准确称取2.5 g天然沸石置于锥形瓶中,再加入浓度为0.75 mmol · L-1 CPB溶液500 mL. 准确称取2.5 g天然沸石置于锥形瓶中,再分别加入浓度为25 mmol · L-1的CPB溶液30 mL. 将含CPB溶液和天然沸石的锥形瓶置于40℃水浴恒温振荡器中反应48 h,待反应停止后,离心分离,并分别采用紫外分光光度法和离子色谱法测定上清液中残留的十六烷基吡啶阳离子(CP+)和Br-浓度. 收集的固体材料用超纯水反复清洗,直至用AgNO3溶液检测不到液体(清洗后)中存在Cl-. 将清洗好的CPB改性沸石置于50℃烘箱内烘干,破碎,研磨即得到CPB改性沸石. 采用0.75 mmol · L-1和25 mmol ·L-1 CPB溶液改性的沸石分别记为SMZ1和SMZ2. 采用天津港东科技发展股份有限公司的FTIR-650 FTIR仪对天然沸石、 SMZ1和SMZ2的红外光谱进行测定. 采用美国TA仪器公司的SDTQ600同步热分析仪测定SMZ1和SMZ2的热重分析曲线,温度范围为50~600℃,升温速率为10℃ ·min-1,氮气流量为100 mL ·min-1.
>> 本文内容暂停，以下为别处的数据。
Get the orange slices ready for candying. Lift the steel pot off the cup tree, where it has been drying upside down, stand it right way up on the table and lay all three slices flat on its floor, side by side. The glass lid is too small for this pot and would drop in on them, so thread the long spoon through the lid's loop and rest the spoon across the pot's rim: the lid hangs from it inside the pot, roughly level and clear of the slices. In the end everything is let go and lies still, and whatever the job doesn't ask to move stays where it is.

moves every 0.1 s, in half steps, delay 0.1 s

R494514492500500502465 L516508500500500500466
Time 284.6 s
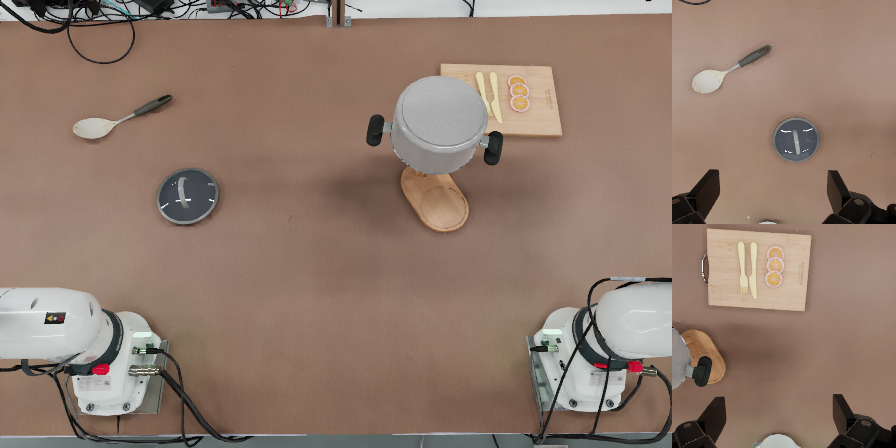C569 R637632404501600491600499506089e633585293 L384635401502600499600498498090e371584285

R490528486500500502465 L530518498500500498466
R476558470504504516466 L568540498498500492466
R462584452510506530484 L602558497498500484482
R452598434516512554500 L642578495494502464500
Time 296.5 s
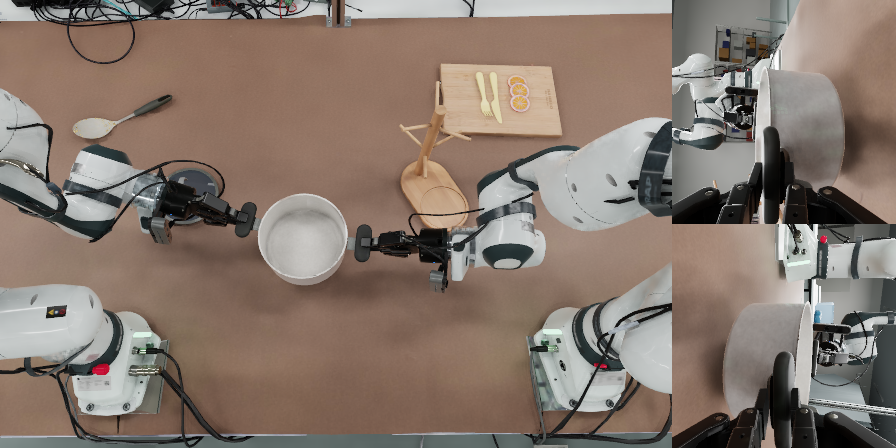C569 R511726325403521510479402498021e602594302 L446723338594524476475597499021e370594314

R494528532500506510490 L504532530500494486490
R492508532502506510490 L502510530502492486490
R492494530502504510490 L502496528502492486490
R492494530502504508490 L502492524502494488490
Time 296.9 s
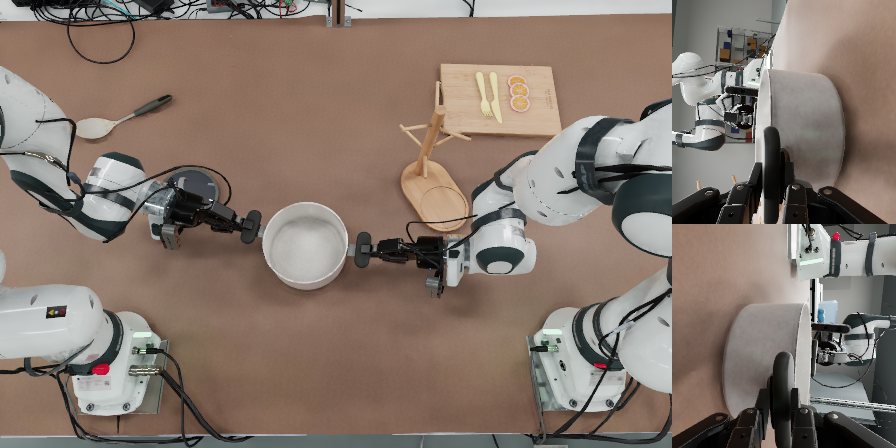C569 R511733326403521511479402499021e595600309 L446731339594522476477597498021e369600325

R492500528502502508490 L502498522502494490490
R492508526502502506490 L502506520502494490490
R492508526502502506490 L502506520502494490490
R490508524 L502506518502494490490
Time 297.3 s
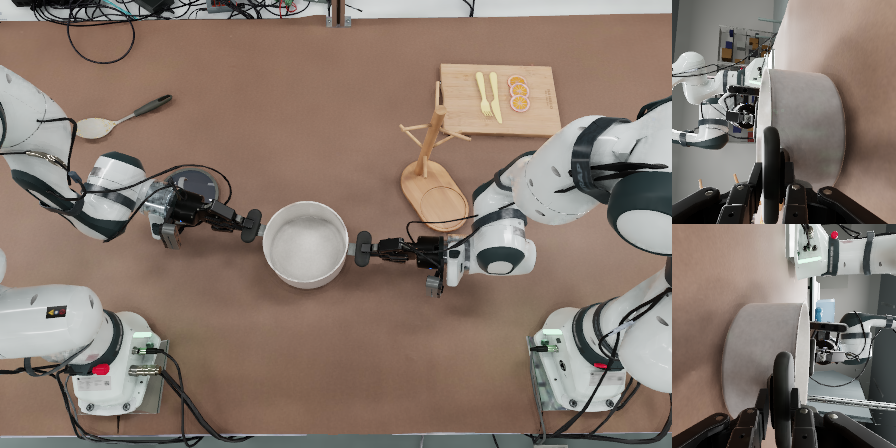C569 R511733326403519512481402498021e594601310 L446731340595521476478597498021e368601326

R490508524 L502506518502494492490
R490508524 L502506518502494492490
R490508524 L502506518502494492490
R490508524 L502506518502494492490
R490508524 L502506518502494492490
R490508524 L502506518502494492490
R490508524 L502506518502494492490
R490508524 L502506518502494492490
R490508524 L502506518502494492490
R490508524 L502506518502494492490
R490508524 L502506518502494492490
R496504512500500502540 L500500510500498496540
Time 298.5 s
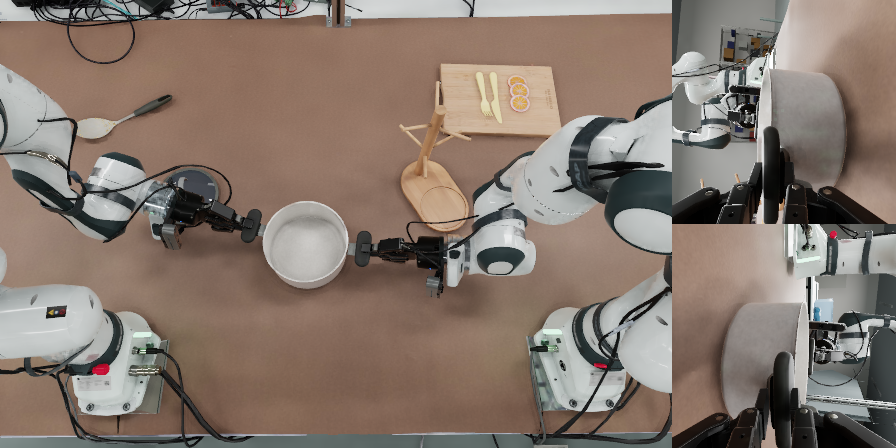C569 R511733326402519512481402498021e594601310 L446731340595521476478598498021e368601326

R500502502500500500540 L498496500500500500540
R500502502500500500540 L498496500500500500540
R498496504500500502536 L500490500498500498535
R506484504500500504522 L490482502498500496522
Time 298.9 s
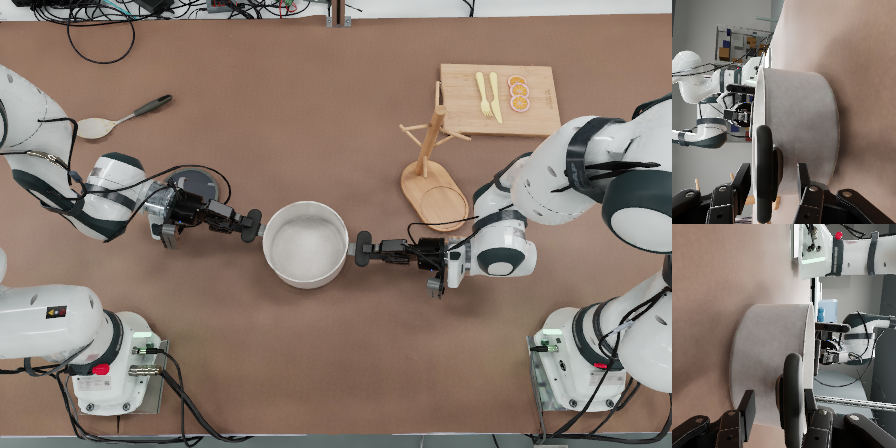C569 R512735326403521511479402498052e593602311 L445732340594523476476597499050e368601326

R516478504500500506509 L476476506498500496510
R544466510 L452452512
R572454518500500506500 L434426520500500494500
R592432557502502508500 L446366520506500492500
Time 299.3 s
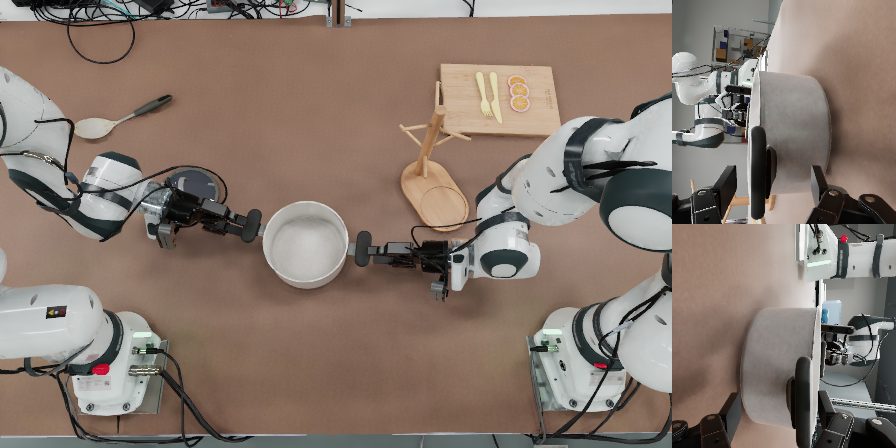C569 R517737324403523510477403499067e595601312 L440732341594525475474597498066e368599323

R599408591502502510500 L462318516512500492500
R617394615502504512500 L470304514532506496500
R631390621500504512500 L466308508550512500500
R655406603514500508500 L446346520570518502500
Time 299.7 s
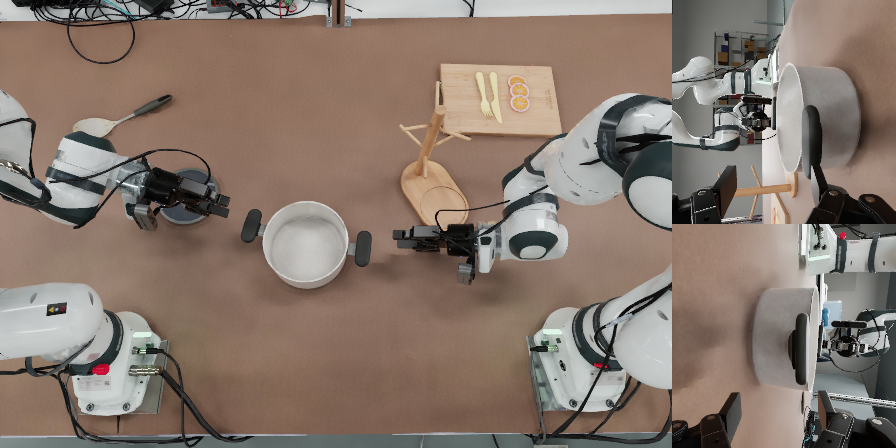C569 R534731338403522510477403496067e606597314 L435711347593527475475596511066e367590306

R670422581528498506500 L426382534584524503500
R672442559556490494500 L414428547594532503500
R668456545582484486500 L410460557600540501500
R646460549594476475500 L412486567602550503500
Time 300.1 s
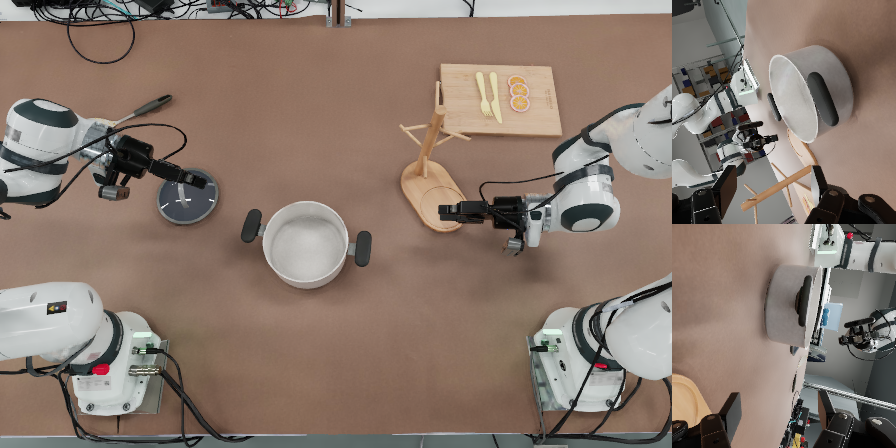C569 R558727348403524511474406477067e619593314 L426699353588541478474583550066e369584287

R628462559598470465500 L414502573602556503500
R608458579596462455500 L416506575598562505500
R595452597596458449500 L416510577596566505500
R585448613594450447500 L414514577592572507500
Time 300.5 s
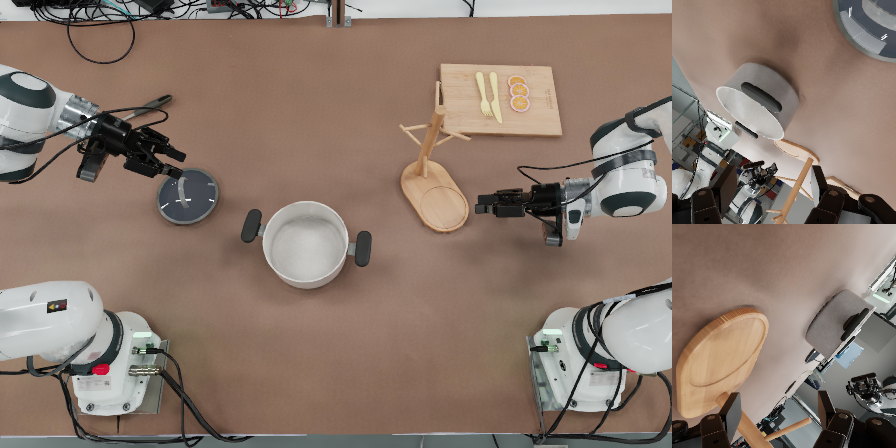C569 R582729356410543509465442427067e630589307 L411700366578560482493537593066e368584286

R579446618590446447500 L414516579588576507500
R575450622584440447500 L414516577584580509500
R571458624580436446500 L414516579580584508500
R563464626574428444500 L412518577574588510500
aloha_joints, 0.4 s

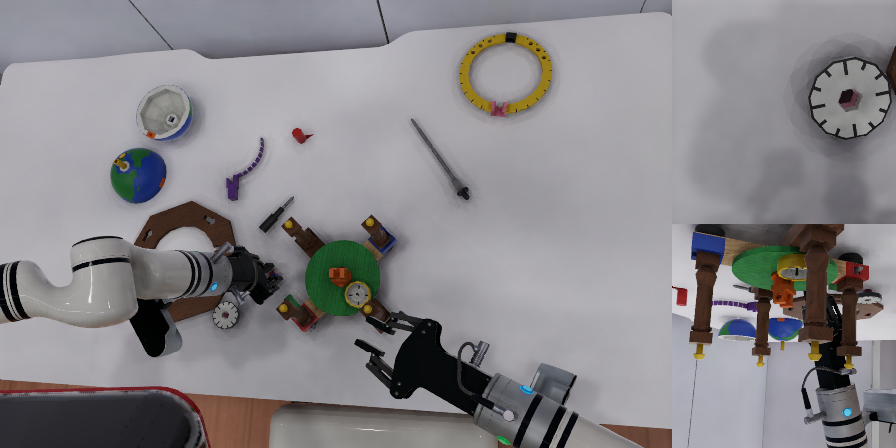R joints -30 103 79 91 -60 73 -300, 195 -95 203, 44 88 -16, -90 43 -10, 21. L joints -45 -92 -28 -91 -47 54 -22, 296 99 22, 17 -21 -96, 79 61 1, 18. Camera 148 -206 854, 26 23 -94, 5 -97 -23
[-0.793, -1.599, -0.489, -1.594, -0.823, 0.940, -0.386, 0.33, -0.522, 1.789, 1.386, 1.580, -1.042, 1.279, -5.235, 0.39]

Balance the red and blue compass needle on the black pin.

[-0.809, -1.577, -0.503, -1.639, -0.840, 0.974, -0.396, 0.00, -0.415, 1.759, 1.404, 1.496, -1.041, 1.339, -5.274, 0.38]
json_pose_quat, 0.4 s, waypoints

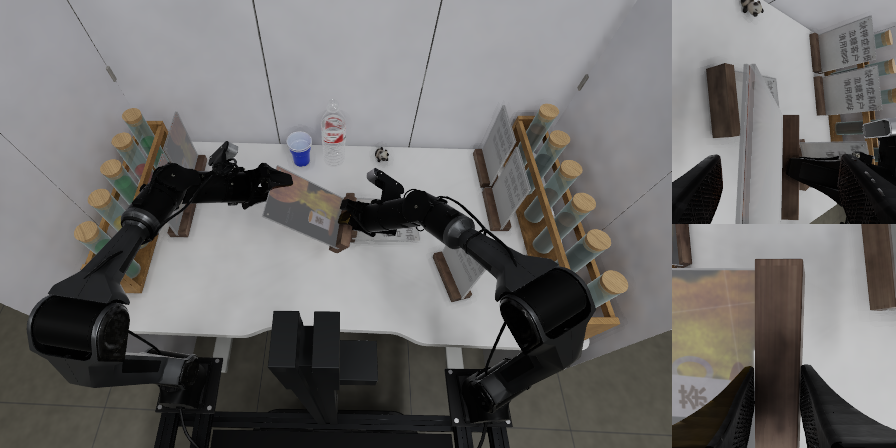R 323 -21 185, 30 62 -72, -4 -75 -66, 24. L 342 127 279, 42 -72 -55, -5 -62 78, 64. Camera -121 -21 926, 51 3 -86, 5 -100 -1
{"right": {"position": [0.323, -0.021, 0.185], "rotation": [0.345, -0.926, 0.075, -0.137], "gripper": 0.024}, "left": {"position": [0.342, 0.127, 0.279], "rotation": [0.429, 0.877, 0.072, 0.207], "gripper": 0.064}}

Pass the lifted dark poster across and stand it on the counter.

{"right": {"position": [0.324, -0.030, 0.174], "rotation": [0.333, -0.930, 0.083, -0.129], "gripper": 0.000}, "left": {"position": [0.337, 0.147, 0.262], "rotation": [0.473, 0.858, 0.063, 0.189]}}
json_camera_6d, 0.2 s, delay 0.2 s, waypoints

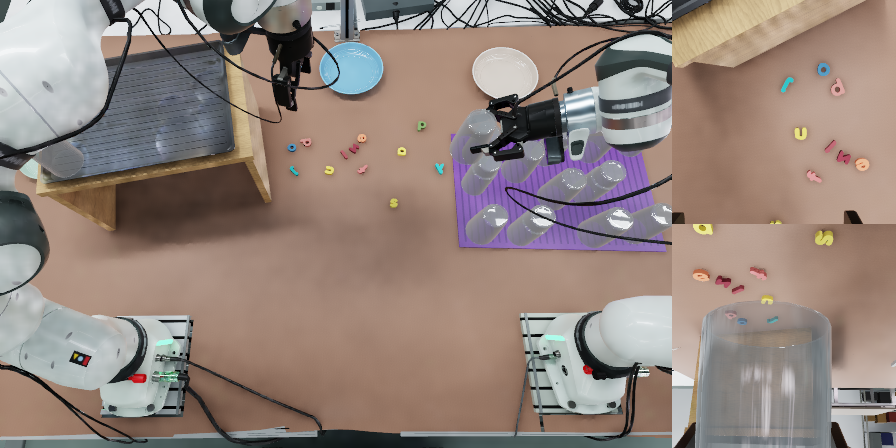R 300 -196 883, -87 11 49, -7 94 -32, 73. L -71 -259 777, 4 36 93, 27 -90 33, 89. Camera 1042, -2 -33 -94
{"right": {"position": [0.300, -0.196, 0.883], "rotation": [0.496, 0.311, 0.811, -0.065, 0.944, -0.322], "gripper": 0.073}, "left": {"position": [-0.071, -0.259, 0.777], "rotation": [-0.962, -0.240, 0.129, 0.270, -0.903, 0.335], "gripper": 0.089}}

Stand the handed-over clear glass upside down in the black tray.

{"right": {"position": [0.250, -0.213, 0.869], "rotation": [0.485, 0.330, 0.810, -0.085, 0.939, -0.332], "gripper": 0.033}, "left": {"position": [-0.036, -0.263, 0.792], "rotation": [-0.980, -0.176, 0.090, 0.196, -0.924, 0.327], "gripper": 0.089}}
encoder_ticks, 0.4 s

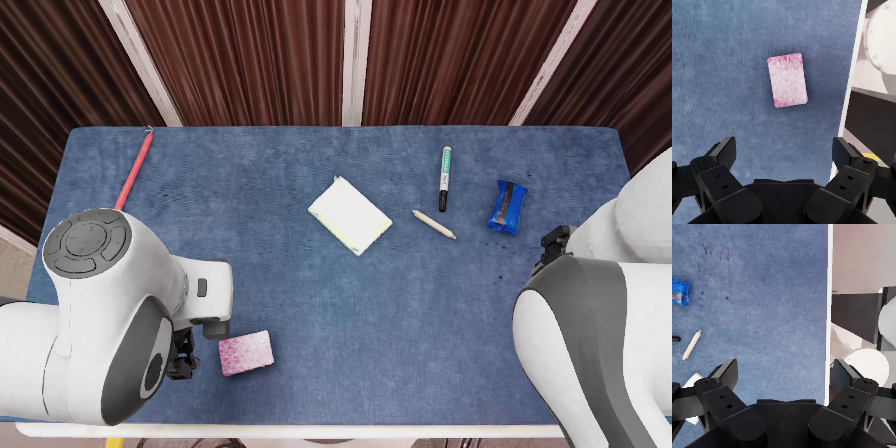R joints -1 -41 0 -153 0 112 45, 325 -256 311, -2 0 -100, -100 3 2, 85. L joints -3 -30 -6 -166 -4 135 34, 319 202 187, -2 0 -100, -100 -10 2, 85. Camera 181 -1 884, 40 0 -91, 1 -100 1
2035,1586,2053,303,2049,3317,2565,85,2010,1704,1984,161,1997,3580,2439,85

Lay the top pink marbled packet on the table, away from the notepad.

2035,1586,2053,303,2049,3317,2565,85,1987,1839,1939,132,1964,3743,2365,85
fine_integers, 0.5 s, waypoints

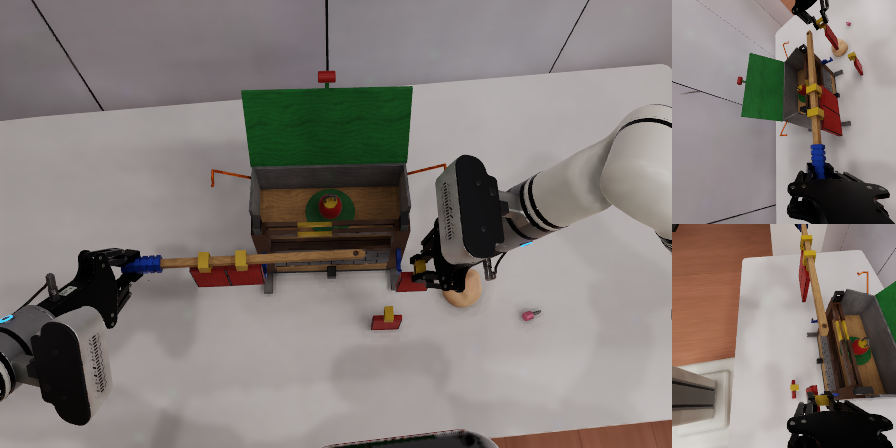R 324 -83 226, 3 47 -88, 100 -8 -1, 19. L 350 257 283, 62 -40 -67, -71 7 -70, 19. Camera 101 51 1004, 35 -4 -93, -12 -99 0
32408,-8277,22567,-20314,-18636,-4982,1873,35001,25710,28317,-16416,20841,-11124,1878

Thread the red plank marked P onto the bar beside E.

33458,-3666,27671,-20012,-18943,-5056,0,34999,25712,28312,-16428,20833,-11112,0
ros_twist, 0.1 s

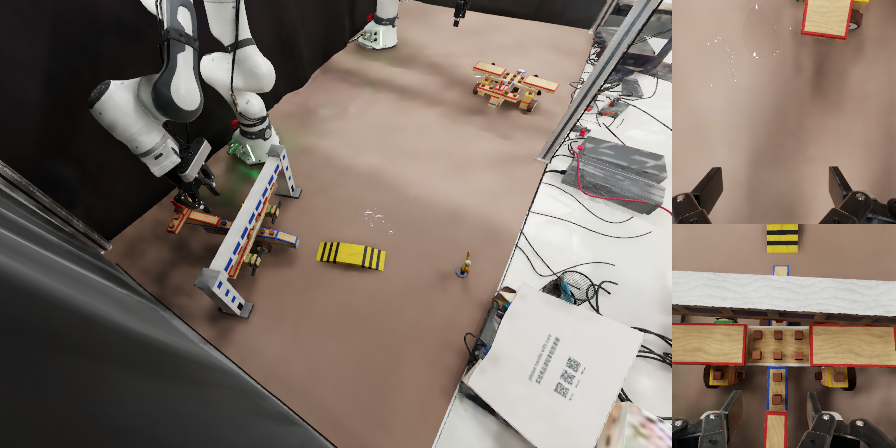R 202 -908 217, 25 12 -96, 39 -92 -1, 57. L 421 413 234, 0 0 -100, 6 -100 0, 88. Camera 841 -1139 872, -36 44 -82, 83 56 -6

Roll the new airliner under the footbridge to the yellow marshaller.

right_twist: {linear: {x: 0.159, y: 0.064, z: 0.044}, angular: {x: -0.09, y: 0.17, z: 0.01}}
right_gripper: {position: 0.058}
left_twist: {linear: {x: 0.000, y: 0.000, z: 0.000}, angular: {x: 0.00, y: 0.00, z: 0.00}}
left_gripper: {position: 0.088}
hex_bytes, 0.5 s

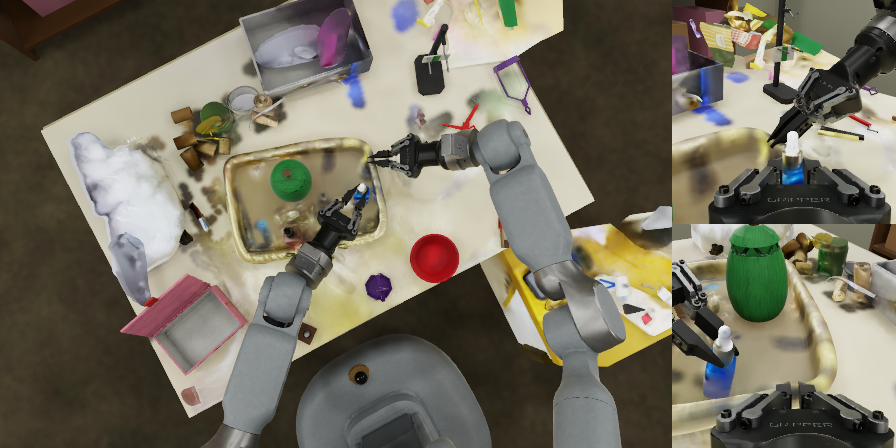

通过批量吸附实验考察了吸附剂投加量对CPB改性沸石吸附水中菲的影响. 具体实验步骤为:首先配制质量浓度为1 mg ·L-1的菲溶液,并将它的pH调节至7,再分别移取100 mL上述菲溶液置于一系列150 mL锥形瓶中,再分别加入吸附剂质量浓度为0.05、 0.10、 0.15、 0.20、 0.30、 0.40、 0.50、 0.75和1.00 g ·L-1的CPB改性沸石. 密封后将锥形瓶置于水浴恒温振荡器中反应2 h(反应温度为303 K,振荡速度为150 r ·min-1),待反应停止后,将锥形瓶中的反应液转移至玻璃离心管中,离心分离后采用HPLC法分析上清液中菲的浓度.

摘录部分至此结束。